America’s largest retailers are weathering the country’s supply chain storm while smaller rivals struggle to secure sufficient supplies, according to earnings announcements and survey data which point to a widening rift between the biggest store owners and the rest.
Walmart, Home Depot, Lowe’s and Target all reassured investors in recent days that they were starting their peak season with strong inventory levels.
Most of the “big box” chains commented that their size, deep vendor relationships and strong balance sheets were helping them gain market share, albeit at a cost to profit margins. But smaller brands painted a more challenging picture of inventories not recovering to pre-pandemic levels.
Kohl’s, the $9bn department store chain, said that “extended transit times” had left its inventory levels at the end of the third quarter 25 per cent below where they stood at the same point in 2019, with particular shortages in women’s clothing. Macy’s inventory was more than 15 per cent below the levels of two years ago.

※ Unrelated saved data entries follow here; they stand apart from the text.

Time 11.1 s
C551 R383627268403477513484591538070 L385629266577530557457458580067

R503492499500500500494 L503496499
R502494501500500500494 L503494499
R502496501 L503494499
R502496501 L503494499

The surging recovery in demand since last year’s Covid-19 lockdowns has strained all importers, as rocketing ocean freight costs, port logjams and shortages of materials, truckers and warehouse space lead to unprecedented supply chain challenges.
But the deepest-pocketed retailers, such as Walmart and Costco, have been able to charter their own vessels and air freight in-demand products to secure deliveries.
“It’s kind of the haves and the have nots,” said Jennifer Bisceglie, CEO of Interos, a supply chain consultancy: “The bigger retailers are the ones who have. They had the ability to reach deep into their coffers and start airfreighting produce forward. The have-nots are the small shops, the SMEs that are beholden to their local markets.”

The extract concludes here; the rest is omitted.